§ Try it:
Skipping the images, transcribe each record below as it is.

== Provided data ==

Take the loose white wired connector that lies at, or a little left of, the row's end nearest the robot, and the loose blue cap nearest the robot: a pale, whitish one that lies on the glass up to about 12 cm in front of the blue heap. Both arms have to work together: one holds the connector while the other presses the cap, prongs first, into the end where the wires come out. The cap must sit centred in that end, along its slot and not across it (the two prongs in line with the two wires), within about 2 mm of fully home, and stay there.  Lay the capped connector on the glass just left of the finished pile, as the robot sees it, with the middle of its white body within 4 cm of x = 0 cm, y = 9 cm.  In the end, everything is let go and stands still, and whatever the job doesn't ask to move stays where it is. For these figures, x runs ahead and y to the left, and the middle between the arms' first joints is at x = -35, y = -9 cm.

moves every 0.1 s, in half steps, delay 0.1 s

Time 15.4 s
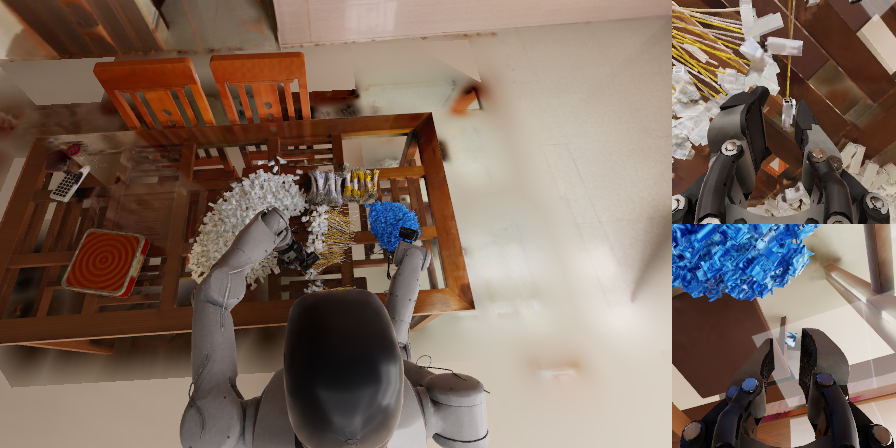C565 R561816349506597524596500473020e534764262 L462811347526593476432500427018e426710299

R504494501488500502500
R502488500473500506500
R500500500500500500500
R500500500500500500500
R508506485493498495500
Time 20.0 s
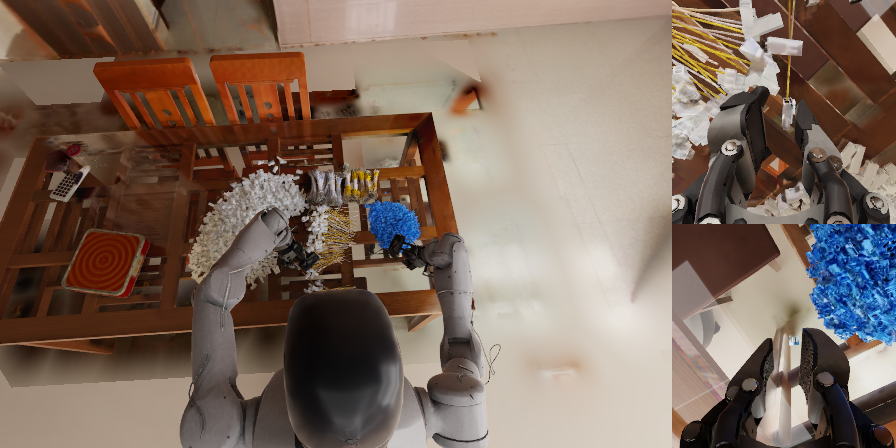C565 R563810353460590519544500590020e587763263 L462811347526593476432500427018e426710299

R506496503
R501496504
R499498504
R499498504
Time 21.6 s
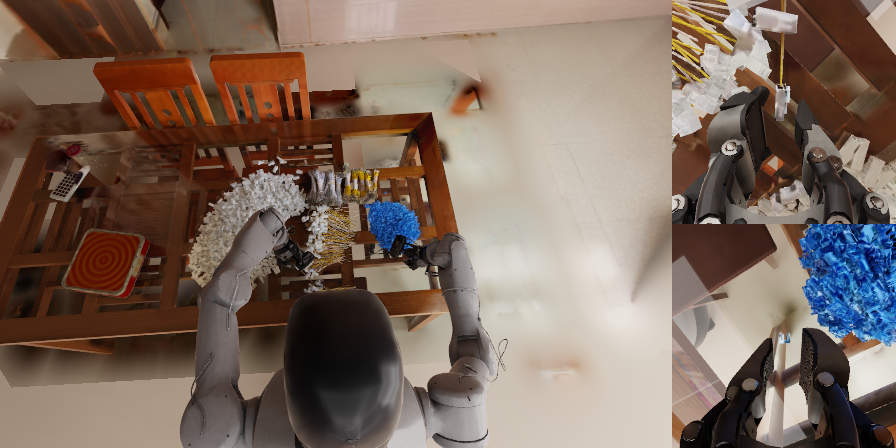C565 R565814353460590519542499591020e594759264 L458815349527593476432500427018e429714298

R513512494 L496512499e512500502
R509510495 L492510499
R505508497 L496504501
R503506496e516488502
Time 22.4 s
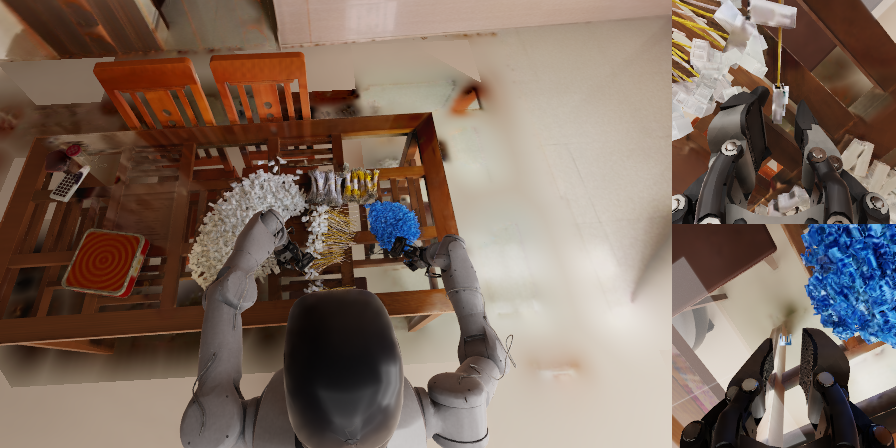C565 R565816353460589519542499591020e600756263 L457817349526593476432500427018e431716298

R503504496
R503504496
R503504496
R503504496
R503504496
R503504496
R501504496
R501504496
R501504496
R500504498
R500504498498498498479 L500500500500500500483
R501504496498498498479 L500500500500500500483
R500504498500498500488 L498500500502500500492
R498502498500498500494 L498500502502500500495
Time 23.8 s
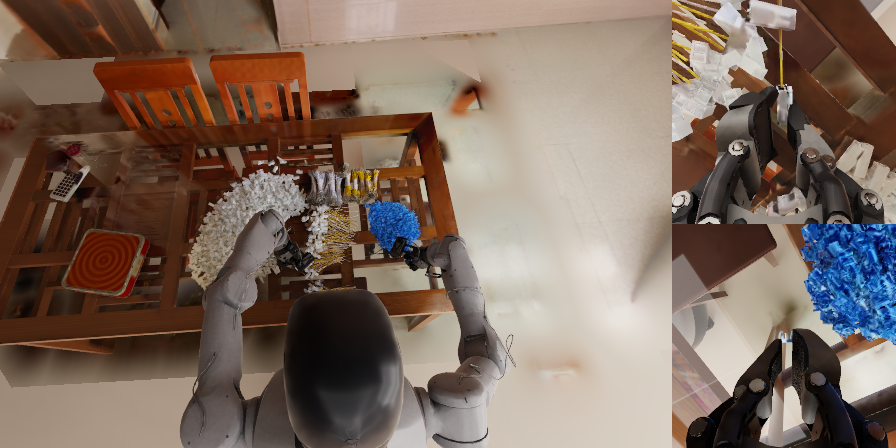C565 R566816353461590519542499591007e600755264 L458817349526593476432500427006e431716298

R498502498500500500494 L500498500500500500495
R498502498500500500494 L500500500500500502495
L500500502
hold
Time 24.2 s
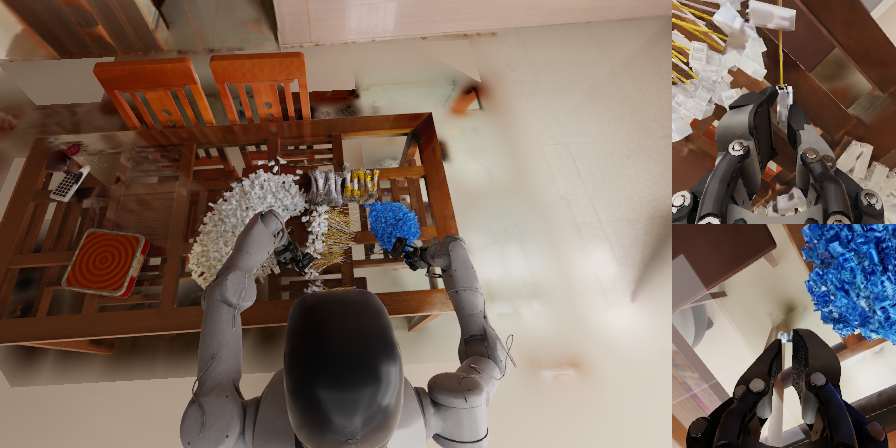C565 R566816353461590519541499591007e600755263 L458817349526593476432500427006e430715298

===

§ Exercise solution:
Take the loose white wired connector that lies at, or a little left of, the row's end nearest the robot, and the loose blue cap nearest the robot: a pale, whitish one that lies on the glass up to about 12 cm in front of the blue heap. Both arms have to work together: one holds the connector while the other presses the cap, prongs first, into the end where the wires come out. The cap must sit centred in that end, along its slot and not across it (the two prongs in line with the two wires), within about 2 mm of fully home, and stay there.  Lay the capped connector on the glass just left of the finished pile, as the robot sees it, with the middle of its white body within 4 cm of x = 0 cm, y = 9 cm.  In the end, everything is let go and stands still, and whatever the job doesn't ask to move stays where it is. For these figures, x runs ahead and y to the left, and the middle between the arms' first joints is at x = -35, y = -9 cm.

moves every 0.1 s, in half steps, delay 0.1 s

Time 15.4 s
C565 R561816349506597524596500473020e534764262 L462811347526593476432500427018e426710299

R504494501488500502500
R502488500473500506500
R500500500500500500500
R500500500500500500500
R508506485493498495500
Time 20.0 s
C565 R563810353460590519544500590020e587763263 L462811347526593476432500427018e426710299

R506496503
R501496504
R499498504
R499498504
Time 21.6 s
C565 R565814353460590519542499591020e594759264 L458815349527593476432500427018e429714298

R513512494 L496512499e512500502
R509510495 L492510499
R505508497 L496504501
R503506496e516488502
Time 22.4 s
C565 R565816353460589519542499591020e600756263 L457817349526593476432500427018e431716298

R503504496
R503504496
R503504496
R503504496
R503504496
R503504496
R501504496
R501504496
R501504496
R500504498
R500504498498498498479 L500500500500500500483
R501504496498498498479 L500500500500500500483
R500504498500498500488 L498500500502500500492
R498502498500498500494 L498500502502500500495
Time 23.8 s
C565 R566816353461590519542499591007e600755264 L458817349526593476432500427006e431716298

R498502498500500500494 L500498500500500500495
R498502498500500500494 L500500500500500502495
L500500502
hold
Time 24.2 s
C565 R566816353461590519541499591007e600755263 L458817349526593476432500427006e430715298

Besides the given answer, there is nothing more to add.